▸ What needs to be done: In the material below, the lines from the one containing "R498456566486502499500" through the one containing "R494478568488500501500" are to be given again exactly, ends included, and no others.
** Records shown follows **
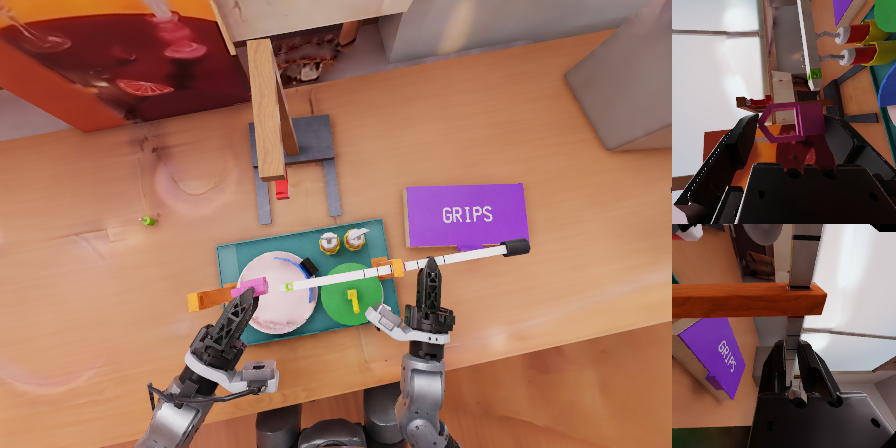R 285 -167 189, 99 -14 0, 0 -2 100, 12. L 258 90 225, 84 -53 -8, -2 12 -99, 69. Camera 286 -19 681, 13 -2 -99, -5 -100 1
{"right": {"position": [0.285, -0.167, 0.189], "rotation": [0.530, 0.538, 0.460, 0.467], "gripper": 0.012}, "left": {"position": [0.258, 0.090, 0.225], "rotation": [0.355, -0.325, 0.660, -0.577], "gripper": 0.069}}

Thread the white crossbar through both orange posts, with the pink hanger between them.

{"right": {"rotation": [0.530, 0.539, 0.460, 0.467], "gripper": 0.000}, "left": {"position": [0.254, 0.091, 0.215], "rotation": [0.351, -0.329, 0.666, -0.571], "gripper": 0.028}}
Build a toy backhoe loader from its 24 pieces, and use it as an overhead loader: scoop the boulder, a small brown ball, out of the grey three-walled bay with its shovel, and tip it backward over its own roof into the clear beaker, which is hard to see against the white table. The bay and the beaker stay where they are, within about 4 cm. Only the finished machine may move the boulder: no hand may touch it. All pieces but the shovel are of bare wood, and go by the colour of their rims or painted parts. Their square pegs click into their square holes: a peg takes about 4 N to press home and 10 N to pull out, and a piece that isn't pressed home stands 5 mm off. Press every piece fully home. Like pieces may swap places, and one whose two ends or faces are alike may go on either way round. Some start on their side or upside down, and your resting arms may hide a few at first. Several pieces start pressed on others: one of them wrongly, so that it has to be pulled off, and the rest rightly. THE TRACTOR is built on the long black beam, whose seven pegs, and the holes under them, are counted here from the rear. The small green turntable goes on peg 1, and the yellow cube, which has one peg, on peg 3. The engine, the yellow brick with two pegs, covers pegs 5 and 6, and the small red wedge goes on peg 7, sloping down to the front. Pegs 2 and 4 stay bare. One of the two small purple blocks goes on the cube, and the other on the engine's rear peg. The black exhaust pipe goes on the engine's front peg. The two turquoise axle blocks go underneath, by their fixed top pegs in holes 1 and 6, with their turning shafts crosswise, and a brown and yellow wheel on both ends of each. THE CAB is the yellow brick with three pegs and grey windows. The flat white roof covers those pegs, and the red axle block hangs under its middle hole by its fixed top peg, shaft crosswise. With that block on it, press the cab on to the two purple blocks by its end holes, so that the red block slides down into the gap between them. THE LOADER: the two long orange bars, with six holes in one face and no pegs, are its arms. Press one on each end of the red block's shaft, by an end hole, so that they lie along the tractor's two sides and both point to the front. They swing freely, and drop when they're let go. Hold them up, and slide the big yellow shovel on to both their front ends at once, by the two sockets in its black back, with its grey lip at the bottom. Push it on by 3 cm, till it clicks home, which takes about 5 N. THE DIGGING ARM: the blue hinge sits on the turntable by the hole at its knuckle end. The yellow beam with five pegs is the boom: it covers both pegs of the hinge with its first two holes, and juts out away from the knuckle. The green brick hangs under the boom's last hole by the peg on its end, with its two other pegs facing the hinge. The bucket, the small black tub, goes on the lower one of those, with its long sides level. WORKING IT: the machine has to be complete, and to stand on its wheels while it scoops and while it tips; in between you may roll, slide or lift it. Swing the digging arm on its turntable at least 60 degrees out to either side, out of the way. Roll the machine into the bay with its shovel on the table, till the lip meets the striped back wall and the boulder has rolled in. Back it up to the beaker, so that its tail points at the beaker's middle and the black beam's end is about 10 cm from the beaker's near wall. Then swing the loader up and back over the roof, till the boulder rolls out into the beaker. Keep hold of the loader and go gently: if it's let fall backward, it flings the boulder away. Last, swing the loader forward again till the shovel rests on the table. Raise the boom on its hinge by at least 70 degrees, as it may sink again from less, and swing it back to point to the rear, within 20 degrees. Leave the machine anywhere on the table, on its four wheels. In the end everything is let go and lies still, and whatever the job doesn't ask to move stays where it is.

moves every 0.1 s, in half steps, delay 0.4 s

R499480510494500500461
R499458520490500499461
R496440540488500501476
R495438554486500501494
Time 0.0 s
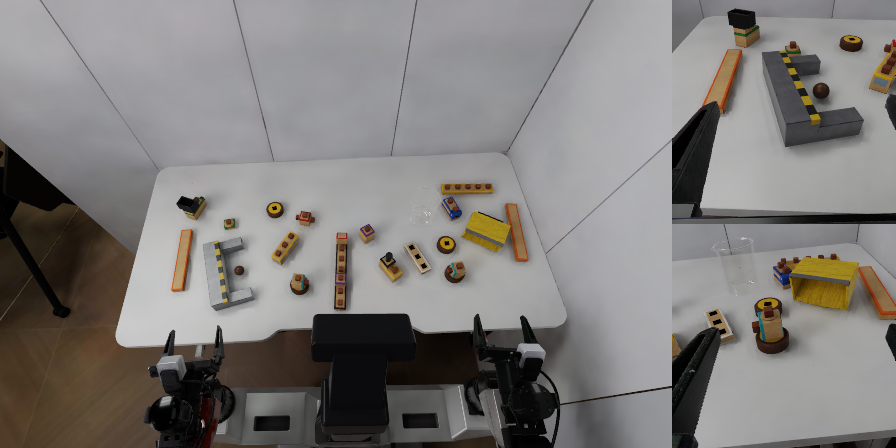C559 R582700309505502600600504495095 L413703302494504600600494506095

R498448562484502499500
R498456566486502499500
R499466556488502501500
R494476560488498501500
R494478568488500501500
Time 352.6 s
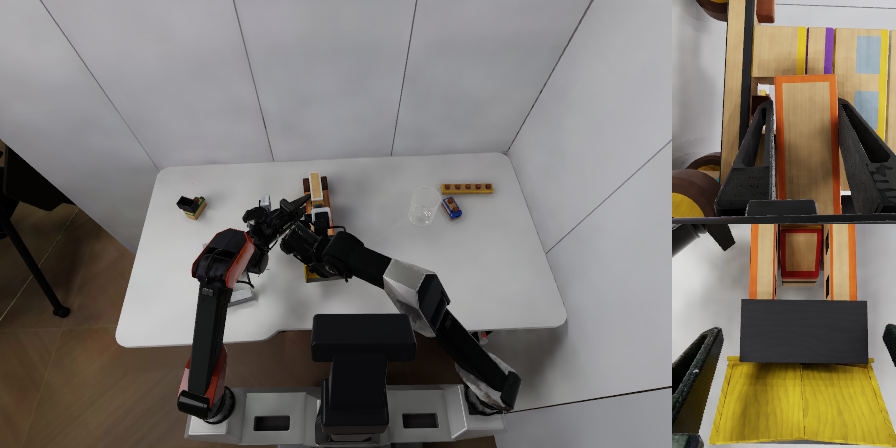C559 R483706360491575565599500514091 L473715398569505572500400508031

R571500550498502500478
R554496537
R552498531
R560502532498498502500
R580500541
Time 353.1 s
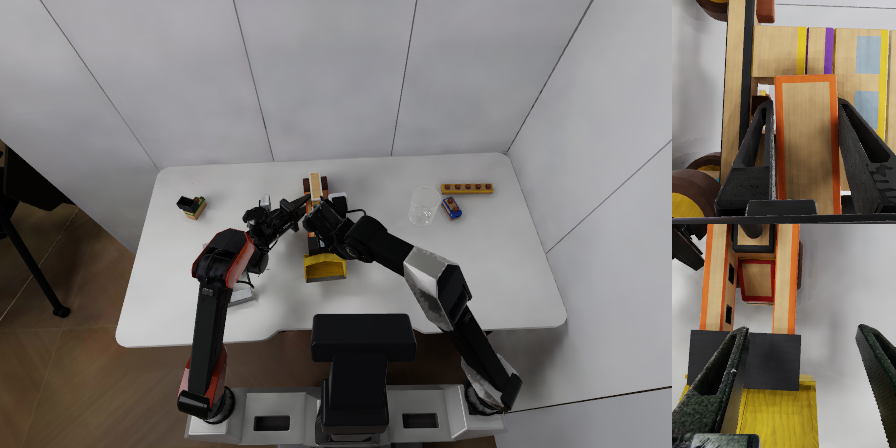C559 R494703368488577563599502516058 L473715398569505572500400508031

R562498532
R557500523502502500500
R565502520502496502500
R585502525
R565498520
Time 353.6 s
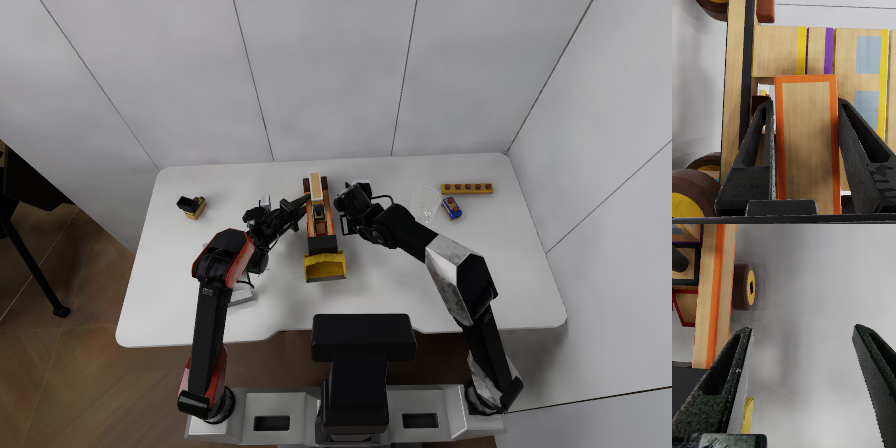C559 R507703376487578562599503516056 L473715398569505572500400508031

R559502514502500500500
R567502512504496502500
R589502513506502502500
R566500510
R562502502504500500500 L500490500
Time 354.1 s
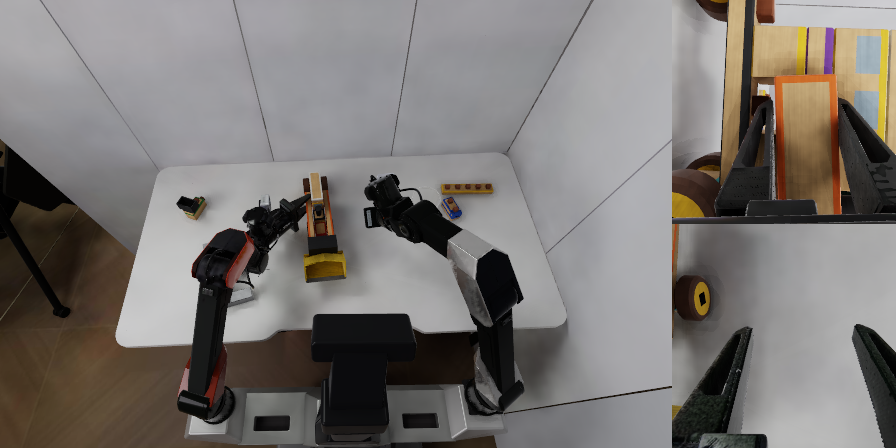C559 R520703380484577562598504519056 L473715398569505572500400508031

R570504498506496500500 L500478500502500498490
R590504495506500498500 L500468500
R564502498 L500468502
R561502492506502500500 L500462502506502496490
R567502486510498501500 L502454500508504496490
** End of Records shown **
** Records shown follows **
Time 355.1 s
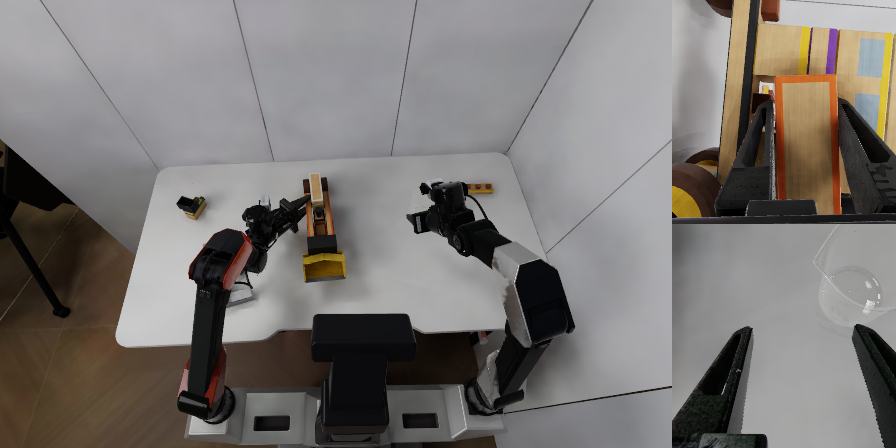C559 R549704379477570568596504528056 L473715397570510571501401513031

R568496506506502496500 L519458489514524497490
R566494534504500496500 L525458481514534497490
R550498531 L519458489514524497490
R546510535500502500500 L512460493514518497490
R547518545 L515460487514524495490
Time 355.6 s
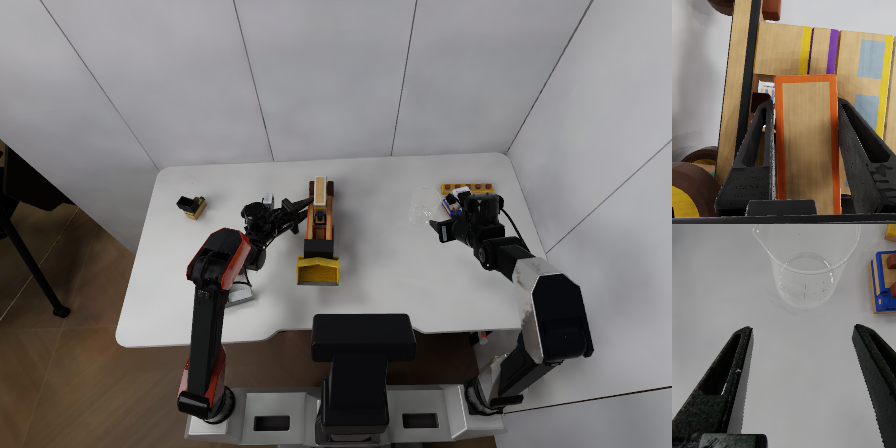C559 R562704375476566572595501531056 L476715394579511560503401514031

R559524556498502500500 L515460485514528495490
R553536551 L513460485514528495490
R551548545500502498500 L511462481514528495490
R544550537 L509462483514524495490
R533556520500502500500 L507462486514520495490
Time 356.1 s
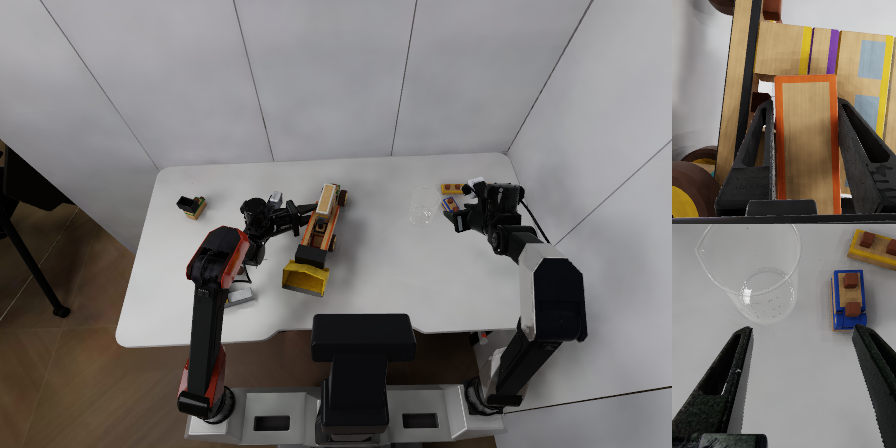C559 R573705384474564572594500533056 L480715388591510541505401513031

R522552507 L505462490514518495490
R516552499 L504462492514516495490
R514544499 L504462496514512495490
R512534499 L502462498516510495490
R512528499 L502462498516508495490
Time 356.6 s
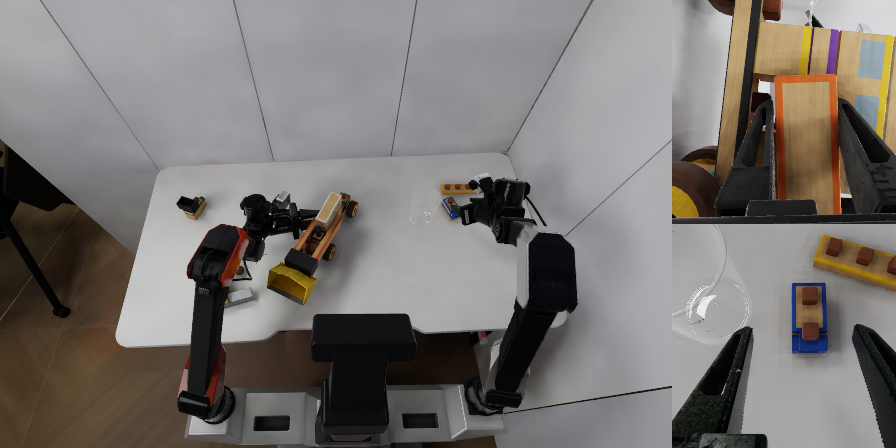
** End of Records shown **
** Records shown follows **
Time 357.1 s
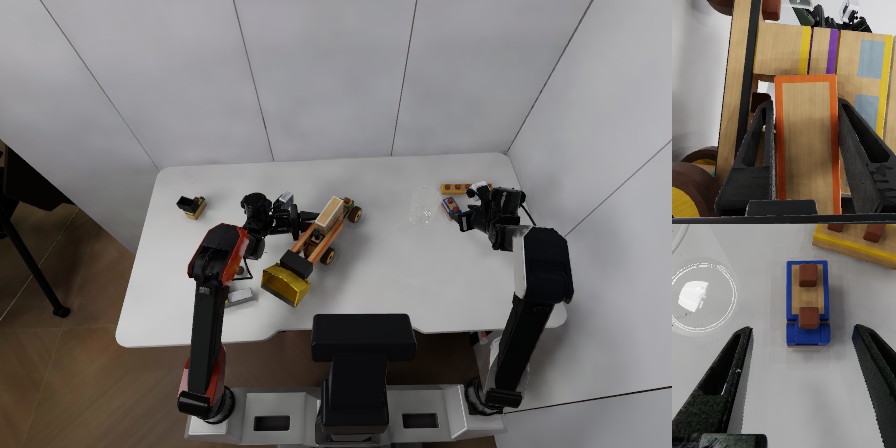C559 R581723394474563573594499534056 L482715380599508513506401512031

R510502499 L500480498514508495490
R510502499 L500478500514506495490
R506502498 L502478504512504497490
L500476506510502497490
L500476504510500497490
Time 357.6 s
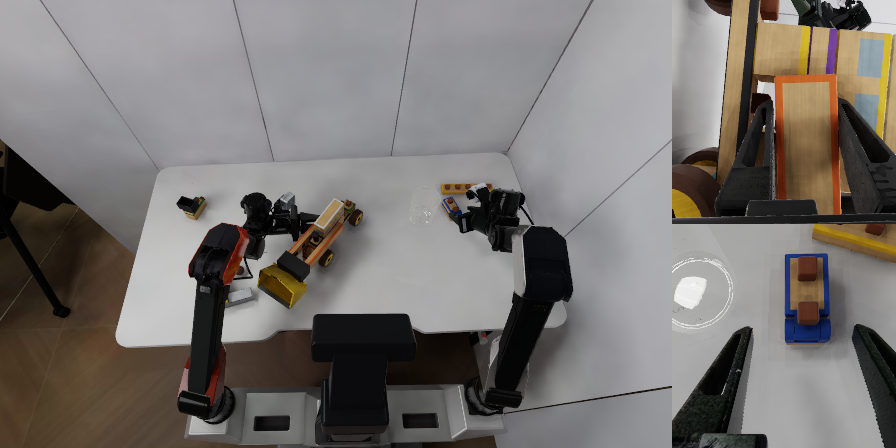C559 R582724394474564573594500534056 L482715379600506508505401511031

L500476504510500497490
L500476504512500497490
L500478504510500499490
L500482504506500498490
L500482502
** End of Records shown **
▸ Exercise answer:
R498456566486502499500
R499466556488502501500
R494476560488498501500
R494478568488500501500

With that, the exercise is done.